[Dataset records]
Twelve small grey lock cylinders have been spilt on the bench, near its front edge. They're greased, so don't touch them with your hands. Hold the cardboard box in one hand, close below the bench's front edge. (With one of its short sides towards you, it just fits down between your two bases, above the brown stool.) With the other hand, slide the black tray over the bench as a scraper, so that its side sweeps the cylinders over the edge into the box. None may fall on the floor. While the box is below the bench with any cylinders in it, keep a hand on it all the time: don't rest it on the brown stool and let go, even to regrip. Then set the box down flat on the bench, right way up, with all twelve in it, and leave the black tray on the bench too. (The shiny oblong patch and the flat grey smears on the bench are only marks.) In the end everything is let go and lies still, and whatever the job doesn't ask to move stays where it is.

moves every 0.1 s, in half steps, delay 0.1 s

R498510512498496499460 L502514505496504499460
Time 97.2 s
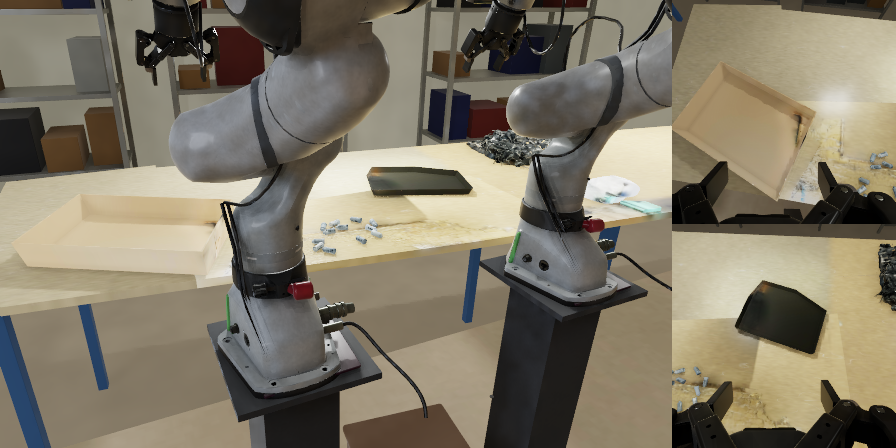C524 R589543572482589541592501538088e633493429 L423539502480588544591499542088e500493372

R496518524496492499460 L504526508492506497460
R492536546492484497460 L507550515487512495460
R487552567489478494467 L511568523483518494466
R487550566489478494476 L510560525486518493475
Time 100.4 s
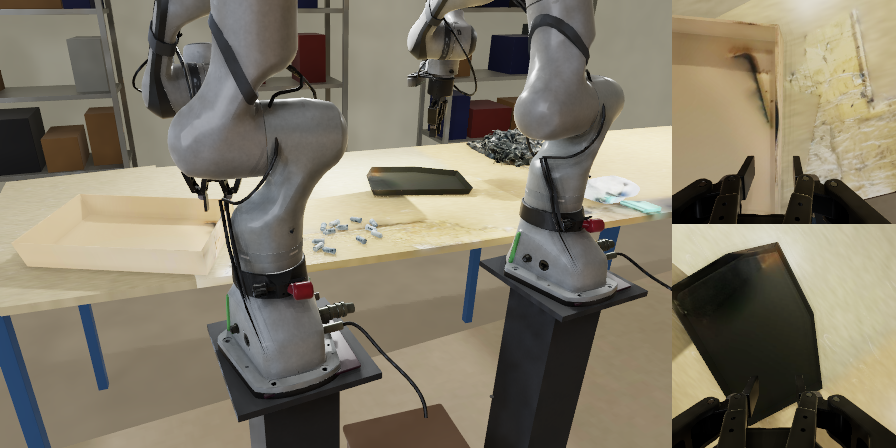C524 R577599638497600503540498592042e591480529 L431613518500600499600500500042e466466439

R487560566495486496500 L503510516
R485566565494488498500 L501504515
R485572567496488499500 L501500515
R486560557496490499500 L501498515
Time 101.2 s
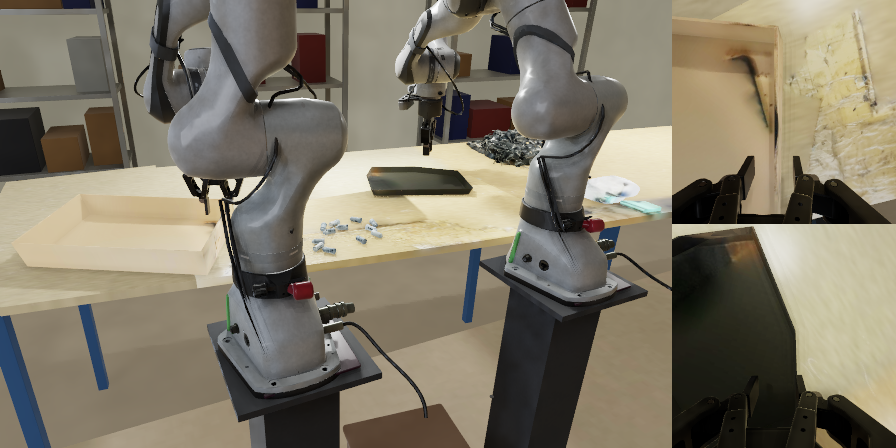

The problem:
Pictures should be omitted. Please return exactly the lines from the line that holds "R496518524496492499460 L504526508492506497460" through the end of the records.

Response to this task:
R496518524496492499460 L504526508492506497460
R492536546492484497460 L507550515487512495460
R487552567489478494467 L511568523483518494466
R487550566489478494476 L510560525486518493475
Time 100.4 s
C524 R577599638497600503540498592042e591480529 L431613518500600499600500500042e466466439

R487560566495486496500 L503510516
R485566565494488498500 L501504515
R485572567496488499500 L501500515
R486560557496490499500 L501498515
Time 101.2 s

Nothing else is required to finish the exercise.